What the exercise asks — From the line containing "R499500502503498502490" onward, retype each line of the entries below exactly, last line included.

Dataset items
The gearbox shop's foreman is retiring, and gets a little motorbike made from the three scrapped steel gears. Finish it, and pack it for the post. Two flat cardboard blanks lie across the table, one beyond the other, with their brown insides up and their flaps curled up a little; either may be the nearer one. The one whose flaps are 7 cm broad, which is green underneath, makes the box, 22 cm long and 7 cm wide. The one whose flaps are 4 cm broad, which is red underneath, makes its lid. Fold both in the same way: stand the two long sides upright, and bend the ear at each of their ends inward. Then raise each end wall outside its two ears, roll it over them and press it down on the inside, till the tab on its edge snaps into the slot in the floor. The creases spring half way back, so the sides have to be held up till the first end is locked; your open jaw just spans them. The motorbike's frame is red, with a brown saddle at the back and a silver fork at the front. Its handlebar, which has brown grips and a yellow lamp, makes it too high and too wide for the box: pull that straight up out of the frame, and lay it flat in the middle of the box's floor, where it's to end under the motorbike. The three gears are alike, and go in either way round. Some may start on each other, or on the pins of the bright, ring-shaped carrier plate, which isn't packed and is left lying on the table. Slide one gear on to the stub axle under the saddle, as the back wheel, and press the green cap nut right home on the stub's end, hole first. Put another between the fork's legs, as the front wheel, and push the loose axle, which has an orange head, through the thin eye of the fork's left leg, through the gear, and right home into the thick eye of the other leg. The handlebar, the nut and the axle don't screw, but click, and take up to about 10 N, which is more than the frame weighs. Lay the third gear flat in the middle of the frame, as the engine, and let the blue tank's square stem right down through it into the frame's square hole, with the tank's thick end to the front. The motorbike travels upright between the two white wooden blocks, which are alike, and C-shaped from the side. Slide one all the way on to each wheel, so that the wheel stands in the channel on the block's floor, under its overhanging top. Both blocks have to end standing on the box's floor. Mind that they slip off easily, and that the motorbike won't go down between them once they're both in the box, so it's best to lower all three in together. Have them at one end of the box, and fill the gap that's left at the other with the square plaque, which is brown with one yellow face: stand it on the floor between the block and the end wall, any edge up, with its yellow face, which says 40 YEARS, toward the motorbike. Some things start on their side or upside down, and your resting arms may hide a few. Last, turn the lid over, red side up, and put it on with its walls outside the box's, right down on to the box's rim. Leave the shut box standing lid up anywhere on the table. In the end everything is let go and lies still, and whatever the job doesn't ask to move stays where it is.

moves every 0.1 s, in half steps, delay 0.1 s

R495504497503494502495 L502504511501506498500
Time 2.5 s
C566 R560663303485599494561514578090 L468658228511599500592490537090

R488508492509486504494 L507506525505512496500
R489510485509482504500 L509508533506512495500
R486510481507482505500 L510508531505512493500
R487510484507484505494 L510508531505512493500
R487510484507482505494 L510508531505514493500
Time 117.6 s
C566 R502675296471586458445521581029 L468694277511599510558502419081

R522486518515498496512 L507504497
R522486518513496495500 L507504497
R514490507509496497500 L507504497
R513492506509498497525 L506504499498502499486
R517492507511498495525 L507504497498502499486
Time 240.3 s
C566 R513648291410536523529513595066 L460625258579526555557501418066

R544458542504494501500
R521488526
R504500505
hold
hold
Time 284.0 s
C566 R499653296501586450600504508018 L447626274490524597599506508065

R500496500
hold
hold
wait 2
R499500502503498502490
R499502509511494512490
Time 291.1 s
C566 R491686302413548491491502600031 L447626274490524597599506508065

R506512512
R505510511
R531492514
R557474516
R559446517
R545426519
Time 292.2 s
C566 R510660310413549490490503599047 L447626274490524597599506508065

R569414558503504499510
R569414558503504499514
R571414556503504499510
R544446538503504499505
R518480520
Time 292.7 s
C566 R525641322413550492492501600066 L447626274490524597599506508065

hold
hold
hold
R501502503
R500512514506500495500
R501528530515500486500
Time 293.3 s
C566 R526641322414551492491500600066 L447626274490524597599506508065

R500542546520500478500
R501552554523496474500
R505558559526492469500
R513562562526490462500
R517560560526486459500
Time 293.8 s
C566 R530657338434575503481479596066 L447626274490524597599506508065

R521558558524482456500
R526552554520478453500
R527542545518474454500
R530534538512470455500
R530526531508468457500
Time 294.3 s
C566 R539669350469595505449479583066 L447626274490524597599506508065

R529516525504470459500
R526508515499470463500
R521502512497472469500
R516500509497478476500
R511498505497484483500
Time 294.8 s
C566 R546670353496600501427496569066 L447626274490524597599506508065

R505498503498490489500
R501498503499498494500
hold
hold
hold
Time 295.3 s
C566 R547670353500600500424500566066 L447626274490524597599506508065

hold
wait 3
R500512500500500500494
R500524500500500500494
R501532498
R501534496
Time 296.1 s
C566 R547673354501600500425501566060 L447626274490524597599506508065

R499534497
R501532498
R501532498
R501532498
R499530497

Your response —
R499500502503498502490
R499502509511494512490
Time 291.1 s
C566 R491686302413548491491502600031 L447626274490524597599506508065

R506512512
R505510511
R531492514
R557474516
R559446517
R545426519
Time 292.2 s
C566 R510660310413549490490503599047 L447626274490524597599506508065

R569414558503504499510
R569414558503504499514
R571414556503504499510
R544446538503504499505
R518480520
Time 292.7 s
C566 R525641322413550492492501600066 L447626274490524597599506508065

hold
hold
hold
R501502503
R500512514506500495500
R501528530515500486500
Time 293.3 s
C566 R526641322414551492491500600066 L447626274490524597599506508065

R500542546520500478500
R501552554523496474500
R505558559526492469500
R513562562526490462500
R517560560526486459500
Time 293.8 s
C566 R530657338434575503481479596066 L447626274490524597599506508065

R521558558524482456500
R526552554520478453500
R527542545518474454500
R530534538512470455500
R530526531508468457500
Time 294.3 s
C566 R539669350469595505449479583066 L447626274490524597599506508065

R529516525504470459500
R526508515499470463500
R521502512497472469500
R516500509497478476500
R511498505497484483500
Time 294.8 s
C566 R546670353496600501427496569066 L447626274490524597599506508065

R505498503498490489500
R501498503499498494500
hold
hold
hold
Time 295.3 s
C566 R547670353500600500424500566066 L447626274490524597599506508065

hold
wait 3
R500512500500500500494
R500524500500500500494
R501532498
R501534496
Time 296.1 s
C566 R547673354501600500425501566060 L447626274490524597599506508065

R499534497
R501532498
R501532498
R501532498
R499530497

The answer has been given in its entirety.